Therefore, we have the following:
Two kinds of measurers (2): machine and person
Three kinds of machines (3): 3 machines
Three kinds of software (3): 3 different programs
N = 40-50 subjects, based on power analysis.
Approximately 30+ anthropometric measurements.
Regarding the idea of a three-level nested ANOVA. What I don't understand how to account for is the comparison the person measurements (direct anthropometry). Removing the person, a simple 2-level nested ANOVA falls out and it's straightforward to
However, we'd like to be able to examine the variance of every software on every kind of scanner along with the direct anthropometry. In turn, we'd also like to be able to examine individual measurements from the scanners and software and compare them to
individual direct measures.
I had thought we could do the following 2 analyses: (1) Run a 2-level nested ANOVA on scanners and software and then (2) Run three coefficients of partial correlation (we have to account/control) for body proportion, etc) on groups of software
measurements by scanner and the direct anthropometry.

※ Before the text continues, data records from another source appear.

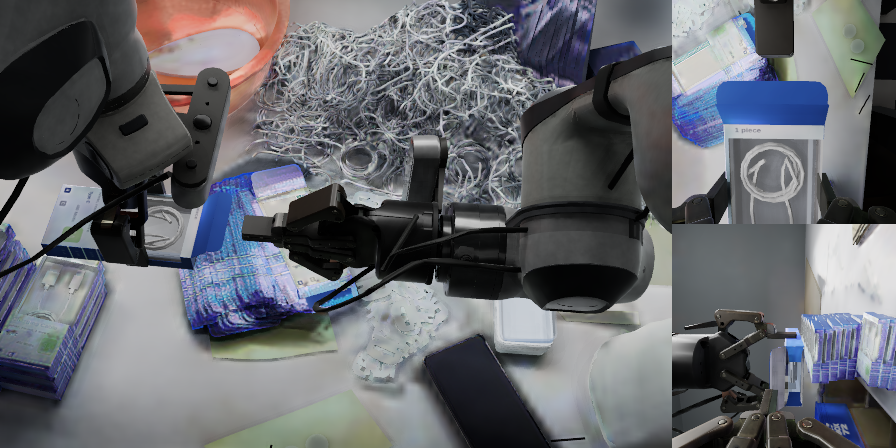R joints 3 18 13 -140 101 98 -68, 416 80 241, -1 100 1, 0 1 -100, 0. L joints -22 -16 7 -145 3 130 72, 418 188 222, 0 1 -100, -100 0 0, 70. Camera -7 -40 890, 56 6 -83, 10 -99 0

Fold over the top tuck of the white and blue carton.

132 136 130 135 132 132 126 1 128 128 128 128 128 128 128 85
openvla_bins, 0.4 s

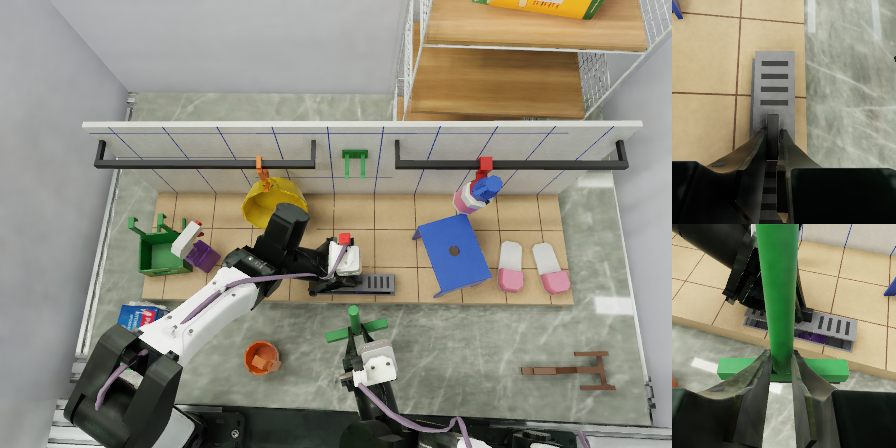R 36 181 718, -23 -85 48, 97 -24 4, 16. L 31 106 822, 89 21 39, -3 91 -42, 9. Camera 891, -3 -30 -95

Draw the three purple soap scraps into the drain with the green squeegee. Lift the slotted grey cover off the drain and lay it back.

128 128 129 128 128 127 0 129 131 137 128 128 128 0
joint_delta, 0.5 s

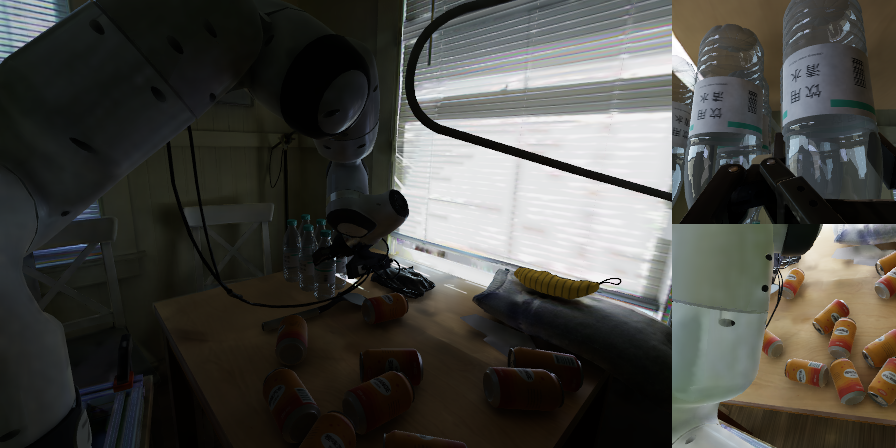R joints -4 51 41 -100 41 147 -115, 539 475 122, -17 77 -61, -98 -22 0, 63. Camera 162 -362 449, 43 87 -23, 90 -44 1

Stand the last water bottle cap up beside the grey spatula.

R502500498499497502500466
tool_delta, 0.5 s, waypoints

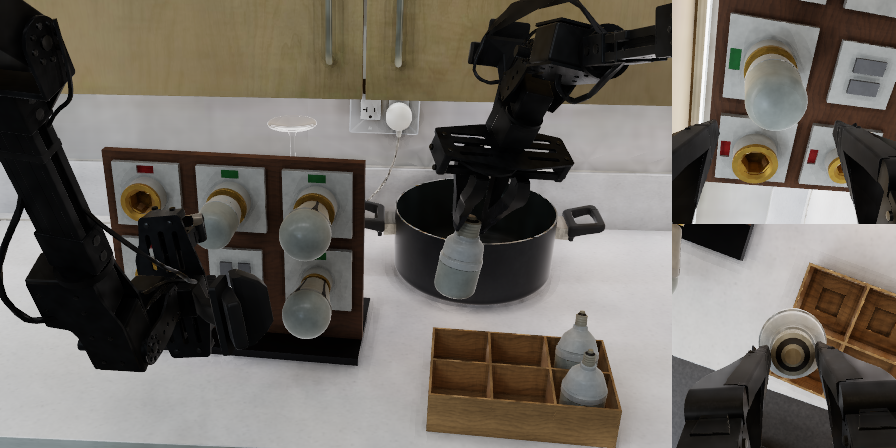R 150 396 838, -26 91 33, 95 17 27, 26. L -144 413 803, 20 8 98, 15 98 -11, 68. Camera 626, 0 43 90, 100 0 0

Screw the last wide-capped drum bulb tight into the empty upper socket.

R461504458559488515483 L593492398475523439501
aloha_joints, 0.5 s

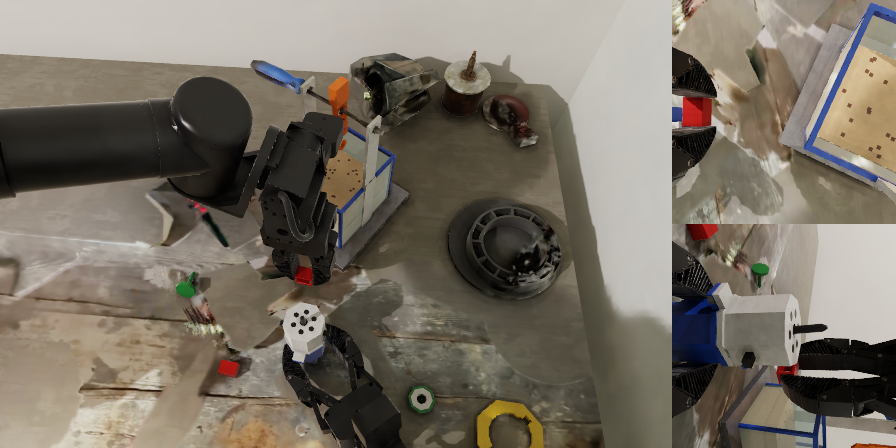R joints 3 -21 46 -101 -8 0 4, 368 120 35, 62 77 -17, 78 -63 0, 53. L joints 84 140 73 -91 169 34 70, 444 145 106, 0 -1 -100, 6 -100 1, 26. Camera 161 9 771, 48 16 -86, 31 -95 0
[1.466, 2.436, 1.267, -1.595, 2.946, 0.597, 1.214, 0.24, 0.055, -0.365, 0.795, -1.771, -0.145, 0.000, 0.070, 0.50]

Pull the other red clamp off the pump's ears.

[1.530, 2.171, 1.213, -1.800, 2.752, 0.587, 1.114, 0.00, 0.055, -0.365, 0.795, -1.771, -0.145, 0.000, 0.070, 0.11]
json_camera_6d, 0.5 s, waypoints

We have the follow table drawn up with this in mind for the first analysis (1):
Machine (scanner A,B,C): A B C
Software (a,b,c): aA bA cA aB bB cB aC bC cC
For the second analysis (2), we intend to calculate three coefficients of partial correlation using each group of measurements (aA,bA,cA), (aB,bB,cB), (aC,bC,cC), our calculation of body proportion, and the direct anthropometry.
We're not sure if this is the best method for analyzing the data, and wanted some input and hopefully some kind of blessing. J
Thank you all in advance for any time, effort, and consideration!
Eric Lauer and Co.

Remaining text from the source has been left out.